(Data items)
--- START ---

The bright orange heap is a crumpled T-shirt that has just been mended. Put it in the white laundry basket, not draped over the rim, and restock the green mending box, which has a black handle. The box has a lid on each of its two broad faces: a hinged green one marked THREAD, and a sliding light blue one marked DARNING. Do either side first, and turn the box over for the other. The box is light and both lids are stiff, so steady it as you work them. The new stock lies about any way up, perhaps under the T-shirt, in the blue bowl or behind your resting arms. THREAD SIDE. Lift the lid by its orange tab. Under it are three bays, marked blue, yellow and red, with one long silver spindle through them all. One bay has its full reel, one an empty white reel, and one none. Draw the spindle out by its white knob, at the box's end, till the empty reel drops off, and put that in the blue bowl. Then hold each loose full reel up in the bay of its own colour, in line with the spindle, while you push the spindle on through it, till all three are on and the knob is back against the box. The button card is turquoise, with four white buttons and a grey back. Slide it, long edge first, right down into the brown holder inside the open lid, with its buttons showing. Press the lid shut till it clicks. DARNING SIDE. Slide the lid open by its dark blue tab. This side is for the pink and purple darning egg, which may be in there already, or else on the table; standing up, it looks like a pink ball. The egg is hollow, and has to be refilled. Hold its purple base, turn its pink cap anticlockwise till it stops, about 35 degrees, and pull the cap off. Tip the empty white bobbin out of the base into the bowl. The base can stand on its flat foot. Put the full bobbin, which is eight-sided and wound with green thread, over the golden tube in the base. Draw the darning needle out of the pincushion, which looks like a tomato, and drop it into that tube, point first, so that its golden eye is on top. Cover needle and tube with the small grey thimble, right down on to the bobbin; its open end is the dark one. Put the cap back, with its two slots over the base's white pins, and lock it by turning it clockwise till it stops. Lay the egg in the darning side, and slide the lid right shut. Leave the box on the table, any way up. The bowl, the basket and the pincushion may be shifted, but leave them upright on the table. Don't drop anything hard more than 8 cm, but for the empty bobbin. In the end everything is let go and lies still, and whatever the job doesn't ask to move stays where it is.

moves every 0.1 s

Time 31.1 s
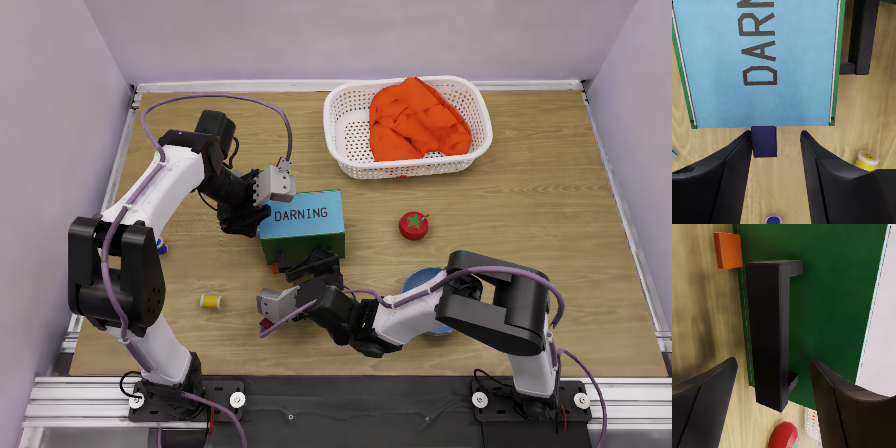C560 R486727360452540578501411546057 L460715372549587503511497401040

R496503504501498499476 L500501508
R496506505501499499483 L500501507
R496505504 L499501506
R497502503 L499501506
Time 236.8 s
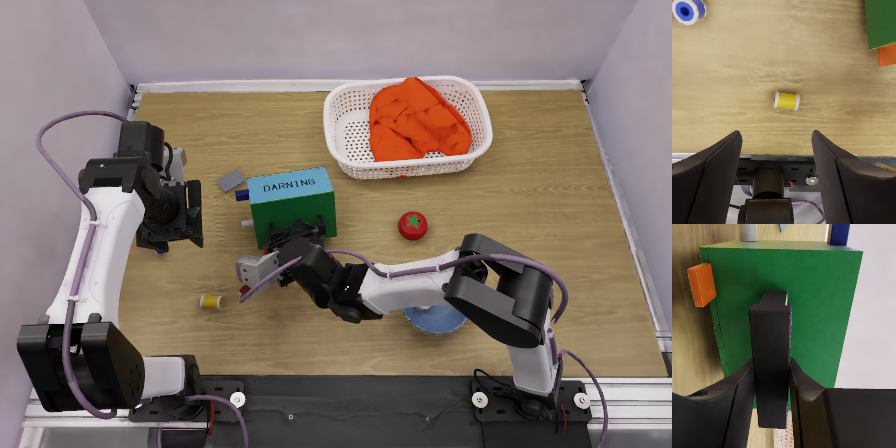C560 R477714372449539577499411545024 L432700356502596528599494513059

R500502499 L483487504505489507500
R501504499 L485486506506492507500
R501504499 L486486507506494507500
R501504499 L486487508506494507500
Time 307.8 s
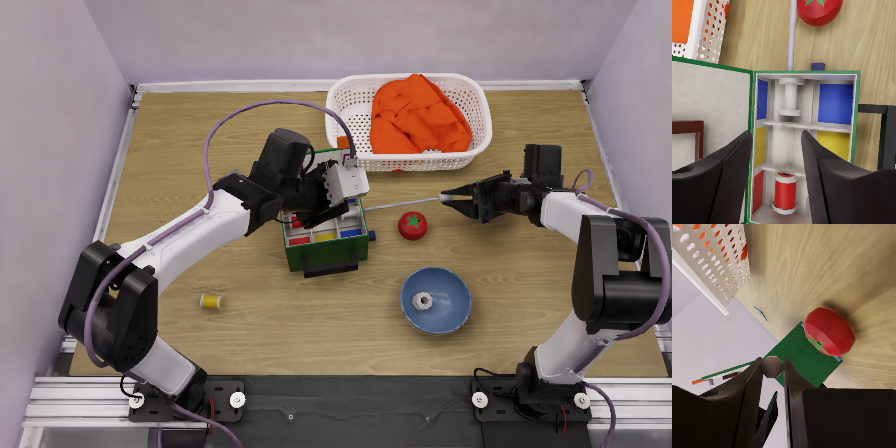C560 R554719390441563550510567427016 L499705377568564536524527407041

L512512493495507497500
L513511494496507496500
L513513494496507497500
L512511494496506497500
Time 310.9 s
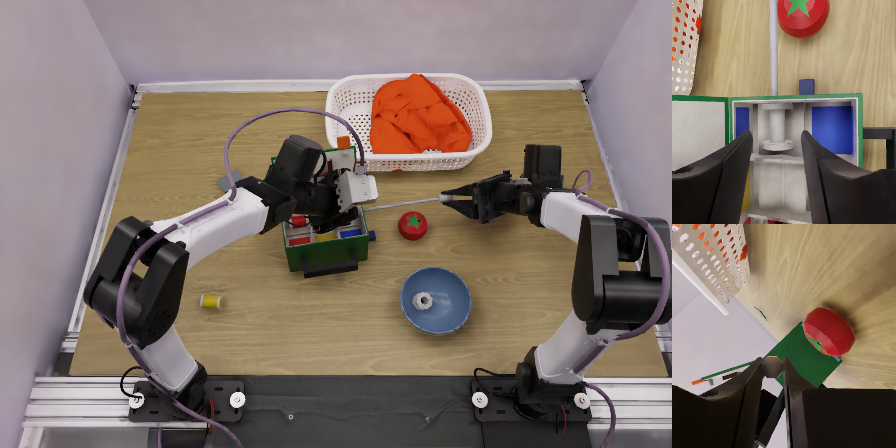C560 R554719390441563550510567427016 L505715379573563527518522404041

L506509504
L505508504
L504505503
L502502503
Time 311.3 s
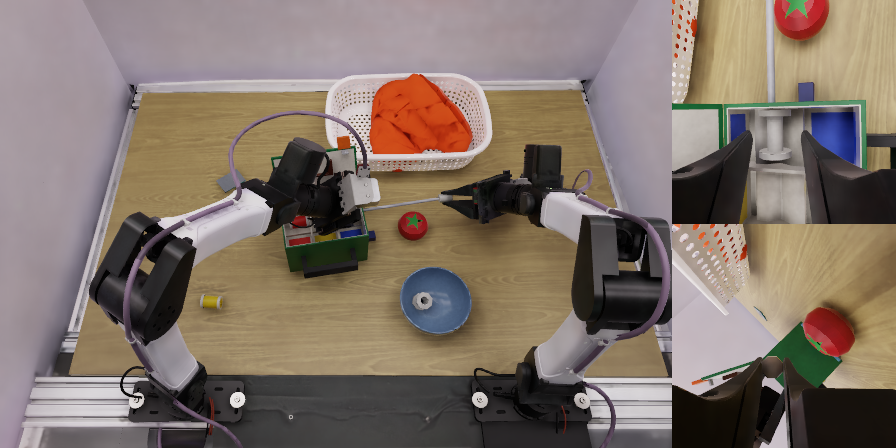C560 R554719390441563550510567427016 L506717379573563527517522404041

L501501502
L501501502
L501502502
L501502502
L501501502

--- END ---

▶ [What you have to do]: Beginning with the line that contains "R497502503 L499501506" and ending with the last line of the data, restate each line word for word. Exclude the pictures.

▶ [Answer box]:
R497502503 L499501506
Time 236.8 s
C560 R477714372449539577499411545024 L432700356502596528599494513059

R500502499 L483487504505489507500
R501504499 L485486506506492507500
R501504499 L486486507506494507500
R501504499 L486487508506494507500
Time 307.8 s
C560 R554719390441563550510567427016 L499705377568564536524527407041

L512512493495507497500
L513511494496507496500
L513513494496507497500
L512511494496506497500
Time 310.9 s
C560 R554719390441563550510567427016 L505715379573563527518522404041

L506509504
L505508504
L504505503
L502502503
Time 311.3 s
C560 R554719390441563550510567427016 L506717379573563527517522404041

L501501502
L501501502
L501502502
L501502502
L501501502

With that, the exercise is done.